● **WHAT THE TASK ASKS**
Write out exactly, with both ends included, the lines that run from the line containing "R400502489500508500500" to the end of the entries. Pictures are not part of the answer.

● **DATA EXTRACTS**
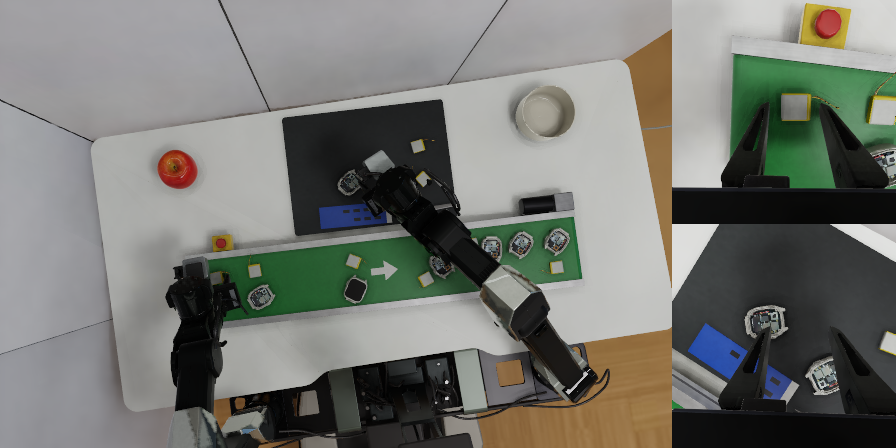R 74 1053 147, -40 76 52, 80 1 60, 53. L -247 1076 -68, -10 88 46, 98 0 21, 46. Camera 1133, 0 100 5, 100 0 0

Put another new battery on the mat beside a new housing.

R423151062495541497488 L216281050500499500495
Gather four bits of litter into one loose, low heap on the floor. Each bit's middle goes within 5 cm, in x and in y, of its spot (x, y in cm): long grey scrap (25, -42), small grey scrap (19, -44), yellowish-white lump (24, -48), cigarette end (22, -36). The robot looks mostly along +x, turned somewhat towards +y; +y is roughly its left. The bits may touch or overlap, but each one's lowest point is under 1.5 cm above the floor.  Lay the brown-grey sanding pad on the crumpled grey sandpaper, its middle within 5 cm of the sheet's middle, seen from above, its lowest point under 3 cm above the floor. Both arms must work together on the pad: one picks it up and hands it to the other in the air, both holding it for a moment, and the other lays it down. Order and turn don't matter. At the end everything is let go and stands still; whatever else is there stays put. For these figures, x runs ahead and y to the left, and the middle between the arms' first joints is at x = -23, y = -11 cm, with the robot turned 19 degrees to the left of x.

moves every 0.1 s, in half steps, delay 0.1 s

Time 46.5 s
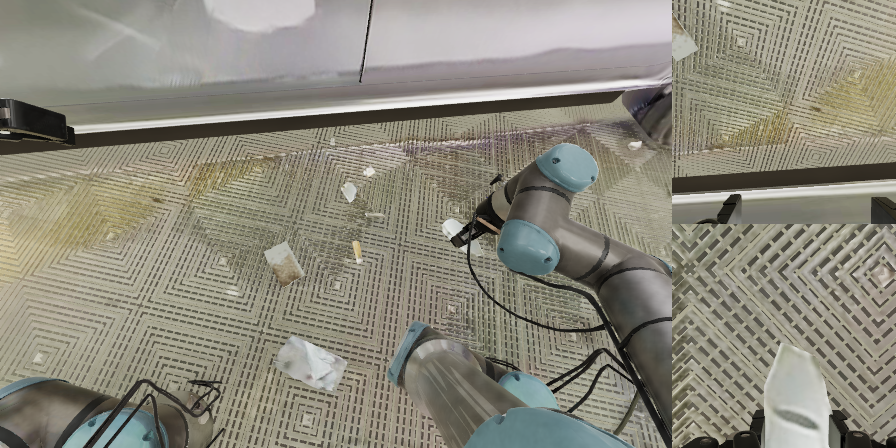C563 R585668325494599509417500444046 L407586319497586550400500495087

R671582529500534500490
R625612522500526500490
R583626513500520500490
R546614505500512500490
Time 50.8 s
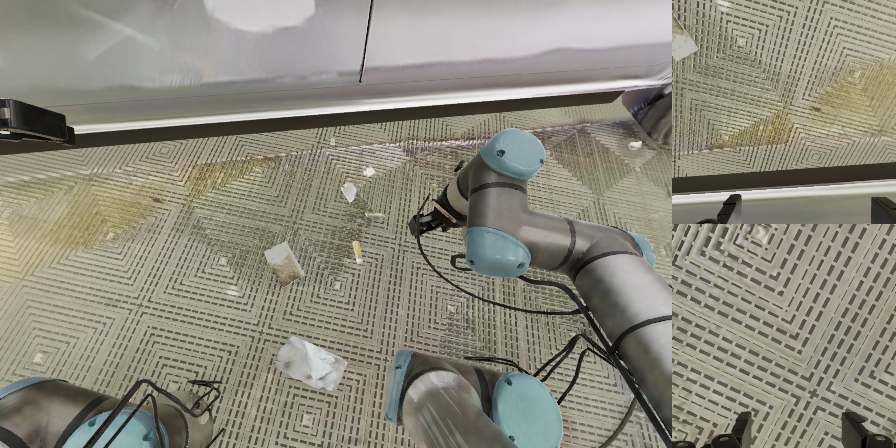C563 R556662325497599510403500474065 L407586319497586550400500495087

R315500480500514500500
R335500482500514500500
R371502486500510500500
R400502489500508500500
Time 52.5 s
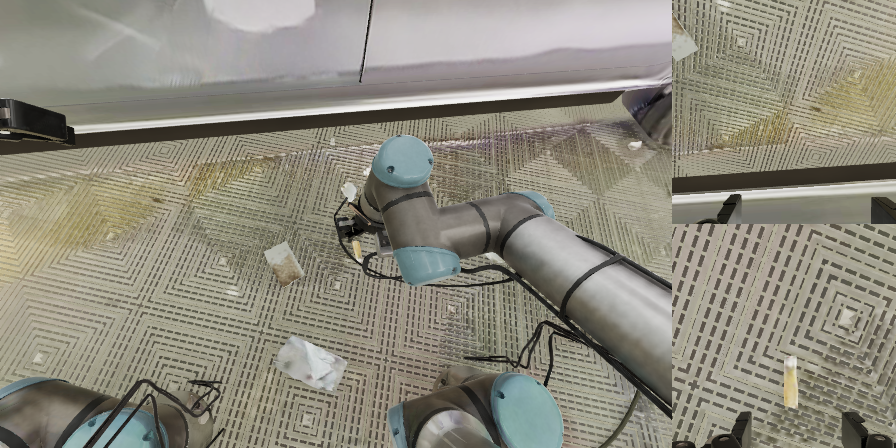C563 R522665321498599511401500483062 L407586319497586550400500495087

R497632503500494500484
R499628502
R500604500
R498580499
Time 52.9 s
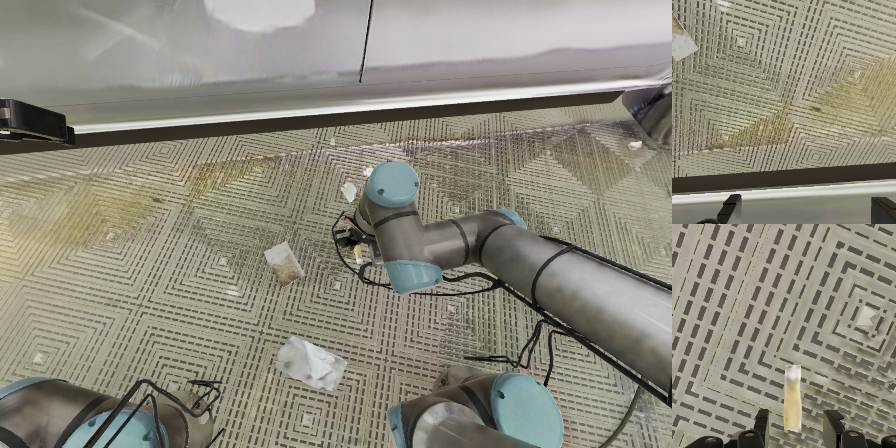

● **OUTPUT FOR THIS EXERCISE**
R400502489500508500500
Time 52.5 s
C563 R522665321498599511401500483062 L407586319497586550400500495087

R497632503500494500484
R499628502
R500604500
R498580499
Time 52.9 s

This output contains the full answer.